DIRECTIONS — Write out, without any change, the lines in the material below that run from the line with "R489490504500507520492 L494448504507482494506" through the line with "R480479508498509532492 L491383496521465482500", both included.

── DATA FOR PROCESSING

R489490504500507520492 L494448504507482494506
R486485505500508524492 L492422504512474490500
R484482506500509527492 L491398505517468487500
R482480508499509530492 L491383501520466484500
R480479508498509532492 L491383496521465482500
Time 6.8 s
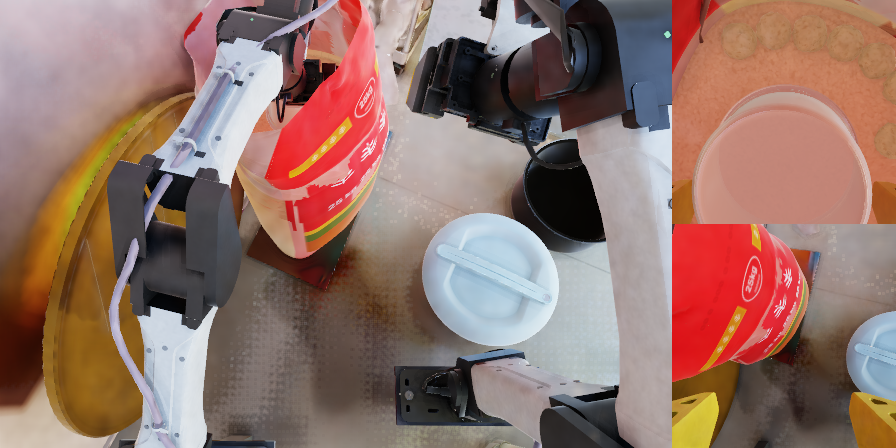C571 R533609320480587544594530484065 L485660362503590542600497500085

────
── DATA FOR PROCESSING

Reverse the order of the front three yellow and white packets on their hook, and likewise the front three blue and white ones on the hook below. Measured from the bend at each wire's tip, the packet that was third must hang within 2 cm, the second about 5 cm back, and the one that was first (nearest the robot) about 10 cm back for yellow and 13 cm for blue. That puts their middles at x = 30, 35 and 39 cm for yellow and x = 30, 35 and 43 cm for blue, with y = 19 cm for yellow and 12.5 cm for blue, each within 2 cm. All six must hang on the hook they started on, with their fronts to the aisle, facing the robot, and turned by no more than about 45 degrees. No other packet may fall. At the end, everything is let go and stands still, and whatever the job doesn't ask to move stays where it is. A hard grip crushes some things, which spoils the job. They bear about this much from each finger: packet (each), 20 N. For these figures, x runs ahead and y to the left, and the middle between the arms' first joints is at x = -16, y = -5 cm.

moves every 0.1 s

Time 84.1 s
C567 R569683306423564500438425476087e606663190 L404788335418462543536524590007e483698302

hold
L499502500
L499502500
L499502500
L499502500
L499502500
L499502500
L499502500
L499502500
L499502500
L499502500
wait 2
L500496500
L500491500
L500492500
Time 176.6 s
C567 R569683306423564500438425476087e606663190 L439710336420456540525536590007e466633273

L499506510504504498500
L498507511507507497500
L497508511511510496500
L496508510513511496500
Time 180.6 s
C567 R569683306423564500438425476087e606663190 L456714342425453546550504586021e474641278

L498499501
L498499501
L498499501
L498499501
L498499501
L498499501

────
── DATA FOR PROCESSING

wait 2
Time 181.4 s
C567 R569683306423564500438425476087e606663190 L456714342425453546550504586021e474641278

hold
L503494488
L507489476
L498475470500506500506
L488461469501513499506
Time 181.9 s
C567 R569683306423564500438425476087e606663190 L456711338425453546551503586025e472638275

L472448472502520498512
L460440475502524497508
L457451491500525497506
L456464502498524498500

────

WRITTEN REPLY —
R489490504500507520492 L494448504507482494506
R486485505500508524492 L492422504512474490500
R484482506500509527492 L491398505517468487500
R482480508499509530492 L491383501520466484500
R480479508498509532492 L491383496521465482500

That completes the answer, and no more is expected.